Monday, April 17, 2017

Should Social Security Invest in the Stock Market?

That’s the question. And here are a bunch of answers.

Starting with a pro/con in the Wall Street Journal between Alicia Munnell of the Center for Retirement Research and Mike Tanner of the Cato Institute.

I followed up at Forbes with some thoughts that Munnell and Tanner hadn’t hit on. Namely, that while stock investment is kind of a nothing – higher expected returns, but higher risk to match – people who propose it do so instead of full-solvency reforms rather than in addition to them. So stock market investment could encourage Congress to further delay real reforms.

And here’s another write-up from Alicia Munnell at Marketwatch.

1 comment:

WilliamLarsen said...

Decades ago I looked at what value the Trust fund would have had it been invested in the DJ, SP500 and other indexes. Assuming these indexes were infinite and able to absorb the funds with no bull in the china shop syndrome. I calculated that the trust fund would have been exhausted not in 1983, but a few years later.

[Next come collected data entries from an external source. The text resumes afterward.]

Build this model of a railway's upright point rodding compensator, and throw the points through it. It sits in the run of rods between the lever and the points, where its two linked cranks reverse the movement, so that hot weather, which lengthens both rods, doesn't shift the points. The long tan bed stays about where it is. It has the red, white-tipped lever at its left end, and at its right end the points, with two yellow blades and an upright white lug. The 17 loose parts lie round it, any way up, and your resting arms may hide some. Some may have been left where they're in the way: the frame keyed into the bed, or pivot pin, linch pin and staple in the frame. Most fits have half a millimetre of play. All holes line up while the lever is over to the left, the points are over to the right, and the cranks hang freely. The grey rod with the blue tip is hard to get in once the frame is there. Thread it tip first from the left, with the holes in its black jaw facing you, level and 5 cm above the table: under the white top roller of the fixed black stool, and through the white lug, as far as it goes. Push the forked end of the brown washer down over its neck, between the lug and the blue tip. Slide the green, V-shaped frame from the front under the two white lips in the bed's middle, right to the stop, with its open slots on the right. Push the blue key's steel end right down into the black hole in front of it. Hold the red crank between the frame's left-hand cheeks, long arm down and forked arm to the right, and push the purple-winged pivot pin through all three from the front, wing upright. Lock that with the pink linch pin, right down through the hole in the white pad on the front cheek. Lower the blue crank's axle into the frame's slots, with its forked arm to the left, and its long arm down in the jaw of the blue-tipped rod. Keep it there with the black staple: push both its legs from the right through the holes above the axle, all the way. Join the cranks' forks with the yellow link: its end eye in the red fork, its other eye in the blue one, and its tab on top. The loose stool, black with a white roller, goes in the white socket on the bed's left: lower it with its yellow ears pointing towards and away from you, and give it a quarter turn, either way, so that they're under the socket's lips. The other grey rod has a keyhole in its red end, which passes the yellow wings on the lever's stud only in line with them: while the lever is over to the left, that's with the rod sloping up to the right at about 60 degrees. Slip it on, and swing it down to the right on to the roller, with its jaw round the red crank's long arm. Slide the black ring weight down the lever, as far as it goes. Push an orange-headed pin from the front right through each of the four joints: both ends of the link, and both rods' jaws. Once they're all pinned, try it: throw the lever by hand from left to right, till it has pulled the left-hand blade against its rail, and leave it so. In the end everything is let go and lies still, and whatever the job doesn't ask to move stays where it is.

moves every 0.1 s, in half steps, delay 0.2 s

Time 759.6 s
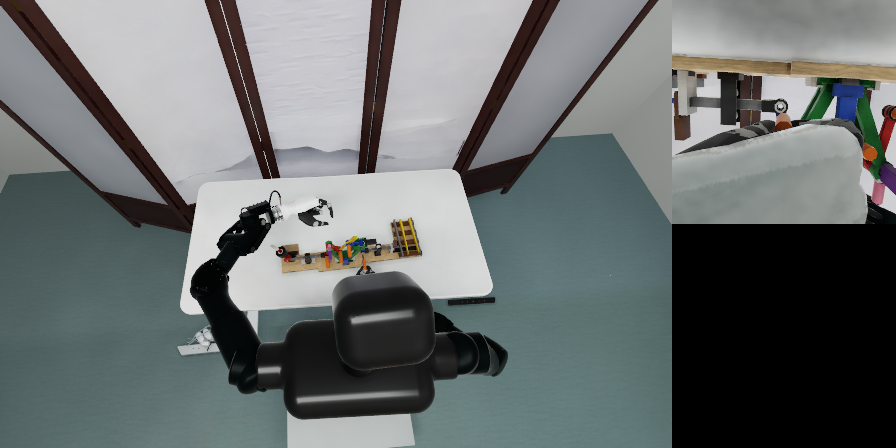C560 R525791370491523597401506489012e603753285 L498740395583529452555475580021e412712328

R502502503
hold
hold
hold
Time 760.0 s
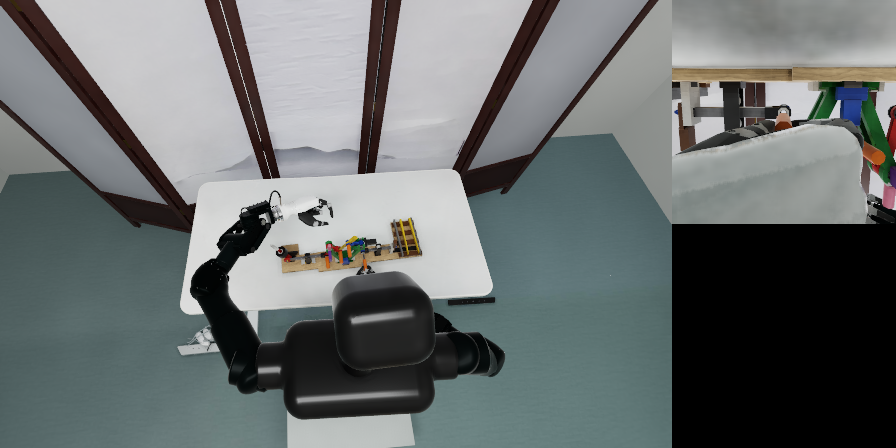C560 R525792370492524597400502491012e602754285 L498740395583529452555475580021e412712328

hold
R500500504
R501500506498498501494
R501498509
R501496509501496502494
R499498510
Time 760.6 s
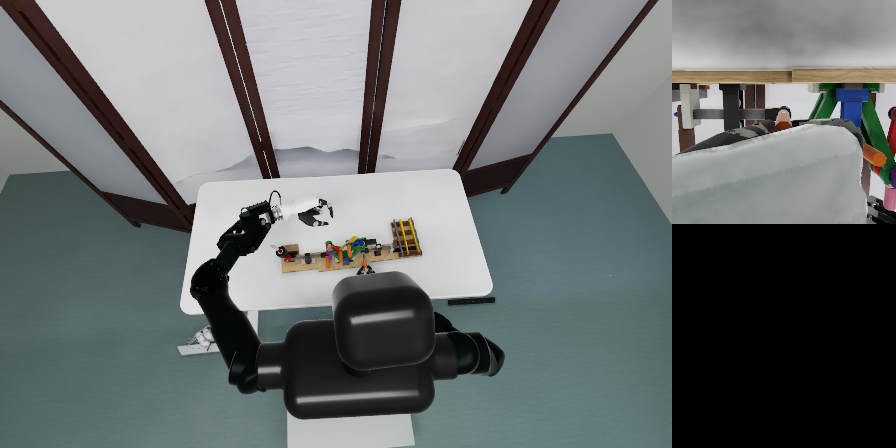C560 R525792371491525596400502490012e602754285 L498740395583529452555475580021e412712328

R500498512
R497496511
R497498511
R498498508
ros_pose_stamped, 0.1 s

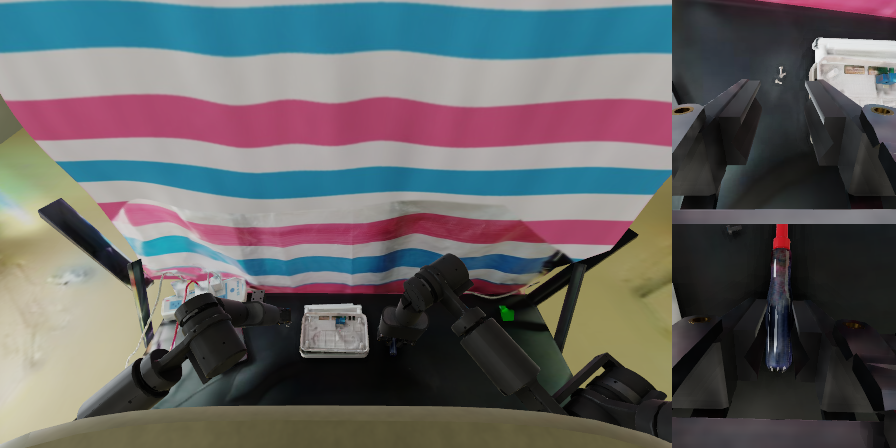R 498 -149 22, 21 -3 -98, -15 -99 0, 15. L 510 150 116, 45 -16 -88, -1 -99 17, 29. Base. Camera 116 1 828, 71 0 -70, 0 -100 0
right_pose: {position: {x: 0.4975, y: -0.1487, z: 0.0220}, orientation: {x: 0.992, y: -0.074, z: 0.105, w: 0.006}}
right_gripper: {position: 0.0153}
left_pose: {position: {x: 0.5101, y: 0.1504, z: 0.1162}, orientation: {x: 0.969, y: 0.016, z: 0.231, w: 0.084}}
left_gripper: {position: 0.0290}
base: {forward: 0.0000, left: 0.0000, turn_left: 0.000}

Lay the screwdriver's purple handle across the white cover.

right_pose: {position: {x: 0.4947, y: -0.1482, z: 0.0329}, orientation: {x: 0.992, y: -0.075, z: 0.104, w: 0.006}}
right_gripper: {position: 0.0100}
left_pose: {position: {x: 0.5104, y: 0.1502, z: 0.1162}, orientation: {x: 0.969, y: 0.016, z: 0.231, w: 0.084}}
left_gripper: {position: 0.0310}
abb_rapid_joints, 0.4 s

The problem was never the rate of return. Based on US Treasury rates, the payroll tax on an actuarial basis is about 7% -8%. The OASI tax is 10.6% and has been reduced to 10.03%

The root cause of the problem is paying full benefits to those first beneficiaries who did not pay a full working life time of payroll taxes.

Ida May Fuller worked for three years under the Social Security program. The accumulated taxes on her salary during those three years was a total of $24.75. Her initial monthly check was $22.54. During her lifetime she collected a total of $22,888.92 in Social Security benefits.

SS-OASI has paid nearly every dollar collected out in benefits as soon as it came in.

Like the SS Titanic, Social Security is taking on water and the sea is at the main deck. Better be building your life boat.